A frase se encaixa perfeitamente no movimento político do poder judiciário iniciado com a Lava Jato. O próprio ex-juiz, Sérgio Moro, defende que a “interpretação” da lei é algo totalmente livre do que está escrito. Ele é contra punição de juízes que tomam decisões que contrariam a legislação. O grupo emergido da Lava Jato defende uma espécie de tirania judiciária, em que o judiciário não presta contas nem à sociedade e nem à legislação.
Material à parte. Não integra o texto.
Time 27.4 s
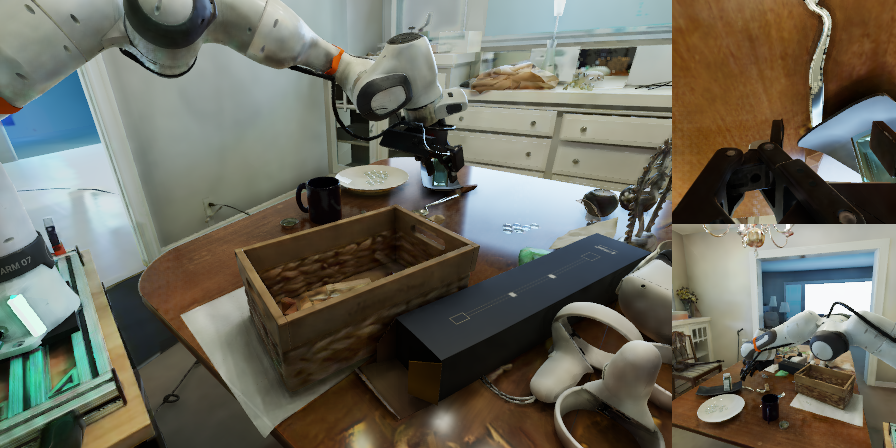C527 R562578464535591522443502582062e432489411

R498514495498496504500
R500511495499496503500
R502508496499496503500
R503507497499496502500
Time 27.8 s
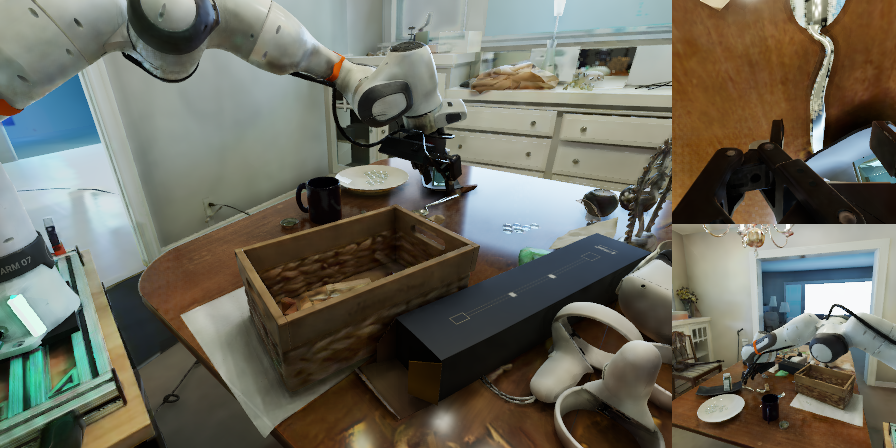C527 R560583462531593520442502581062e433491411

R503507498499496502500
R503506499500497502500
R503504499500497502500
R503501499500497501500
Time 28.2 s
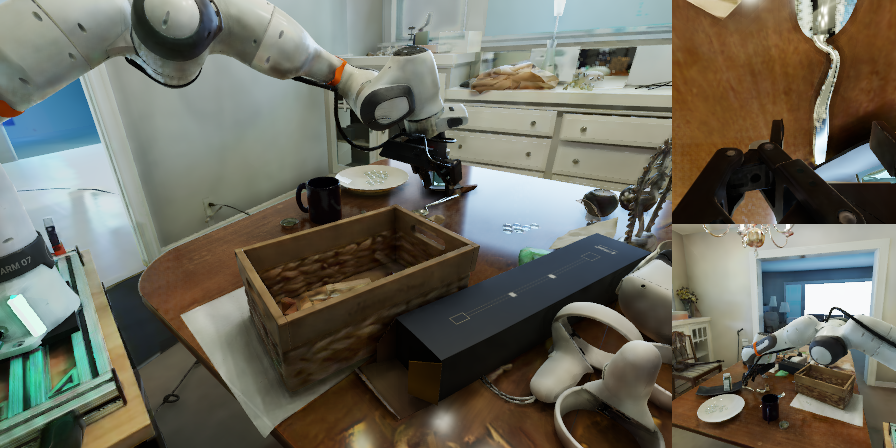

Dallagnol e Moro estão em plena campanha política para que a prisão em segunda instância seja confirmada pelo Supremo. Dallagnol deu a sua própria interpretação da Constituição. Ele alegou que a Constituição estabelece que ninguém será “considerado culpado” até o trânsito em julgado, mas “não fala que ninguém será preso” até que todos os recursos sejam esgotados. Ou seja, Dallagnol defende que as pessoas inocentes sejam presas, visto que obviamente só não é inocente quem foi ‘considerado culpado’.
“A presunção de inocência deve ser compatibilizada com outros direitos e valores constitucionais e com a eficiência da Justiça”, argumentou. Manifestantes, que estavam do lado de fora da palestra, vaiaram e xingaram o procurador. (Veja vídeo abaixo e mais sobre a palestra do procurador no Uol)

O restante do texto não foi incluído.